Books and journals kept me sane as a child through young adulthood and I still depend on them as a woman in my early twenties. I still remember my first journal was a typical young girl’s diary, complete with a picture of Belle and the Beast in their evening wear, posed on the front as he dips her towards the ground in a dramatic dance move. It was plastic and I loved the fact that it was Beauty and the Beast-themed, but the best part was the tiny lock and key that came with the purchase. I loved the idea of writing down my thoughts and locking them away…it seemed independent and secret and mature.
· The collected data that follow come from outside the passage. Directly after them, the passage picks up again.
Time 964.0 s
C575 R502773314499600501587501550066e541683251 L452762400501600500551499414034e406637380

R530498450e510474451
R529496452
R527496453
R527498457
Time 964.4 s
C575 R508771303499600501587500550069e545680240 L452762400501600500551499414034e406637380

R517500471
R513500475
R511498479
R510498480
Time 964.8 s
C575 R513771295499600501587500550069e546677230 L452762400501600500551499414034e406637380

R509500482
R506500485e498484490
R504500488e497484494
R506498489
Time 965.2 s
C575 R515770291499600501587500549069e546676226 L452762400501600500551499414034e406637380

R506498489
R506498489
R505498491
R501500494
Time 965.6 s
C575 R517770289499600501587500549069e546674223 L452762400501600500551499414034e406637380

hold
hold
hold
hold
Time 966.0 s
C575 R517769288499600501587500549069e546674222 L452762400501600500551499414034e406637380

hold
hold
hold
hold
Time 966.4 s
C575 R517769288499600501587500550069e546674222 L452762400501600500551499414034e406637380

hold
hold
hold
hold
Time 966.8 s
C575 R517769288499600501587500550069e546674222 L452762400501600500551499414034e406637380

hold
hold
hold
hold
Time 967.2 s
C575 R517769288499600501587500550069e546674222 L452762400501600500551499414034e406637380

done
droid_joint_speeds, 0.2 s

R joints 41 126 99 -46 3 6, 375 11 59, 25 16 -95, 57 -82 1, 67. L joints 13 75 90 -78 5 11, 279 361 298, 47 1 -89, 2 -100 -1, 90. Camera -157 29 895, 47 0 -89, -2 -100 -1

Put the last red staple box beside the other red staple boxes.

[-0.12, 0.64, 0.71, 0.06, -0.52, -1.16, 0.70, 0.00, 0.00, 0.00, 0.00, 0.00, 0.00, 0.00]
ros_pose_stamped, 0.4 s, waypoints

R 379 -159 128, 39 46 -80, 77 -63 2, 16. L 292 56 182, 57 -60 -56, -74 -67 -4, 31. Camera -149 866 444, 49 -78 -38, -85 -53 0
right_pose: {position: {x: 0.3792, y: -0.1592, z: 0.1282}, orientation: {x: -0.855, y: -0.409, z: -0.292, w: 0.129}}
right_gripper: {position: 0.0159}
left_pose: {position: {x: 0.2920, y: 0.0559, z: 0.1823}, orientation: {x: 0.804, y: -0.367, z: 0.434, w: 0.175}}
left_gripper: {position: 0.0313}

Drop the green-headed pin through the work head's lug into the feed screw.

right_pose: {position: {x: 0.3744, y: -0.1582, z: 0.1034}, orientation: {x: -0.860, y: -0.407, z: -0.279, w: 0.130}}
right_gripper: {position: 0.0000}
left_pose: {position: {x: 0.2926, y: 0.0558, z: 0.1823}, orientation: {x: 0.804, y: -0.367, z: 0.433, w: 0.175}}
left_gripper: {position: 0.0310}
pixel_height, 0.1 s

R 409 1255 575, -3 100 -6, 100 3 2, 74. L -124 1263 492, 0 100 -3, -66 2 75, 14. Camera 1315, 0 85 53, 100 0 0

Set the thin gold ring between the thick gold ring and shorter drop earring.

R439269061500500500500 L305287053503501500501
I wrote everything in my journals, hitting my writing peak in my junior/senior years of high school when I would collage pictures and quotes onto the covers of those notebooks and write everything in them: poetry, daily happenings, worries about my parents’ divorce, Bible verses…I was a typical teenager expressing my angst in an “artsy” way.

Now, I find it amusing to read through those small journals because they remind me of how far I have come as a person, they remind me of the small everyday revelations that seem fresh and new to a teenager but which fade into the background as more obligations, responsibilities and issues cloud out the small things. It’s nice to relive those experiences and remember the things that once gave me so much joy.

Lately, I have been reading peoples’ blogs…I used to think a blog was too revealing, to desperately open…and I abstained for years from writing in them unless they were poetry, prose or anything unrevealing and shallow. Now, I see them as an opportunity to create rhetoric, to vent, to muse, to ponder.

Blogging, journals, confessions, “crying on someone’s shoulder”: all of these are ways that a person gives into that human condition of being self-centered and self-concerned for a little bit each day. I whole-heartedly support this because I think it’s healthy to think about the choices you make, the paths you have followed, the people you have met, the experiences you have had. Writing has given countless people the chance to matter to someone, at least one reader, who reaches out and reads…

Writing is an attempt to make an impact on someone so at the end of life, someone remembers the words that we said or wrote.

Writing follows immortality or obscurity.

I am 23 years old and still writing in my diary…at least this one doesn’t have a picture of Beauty and the Beast on the front.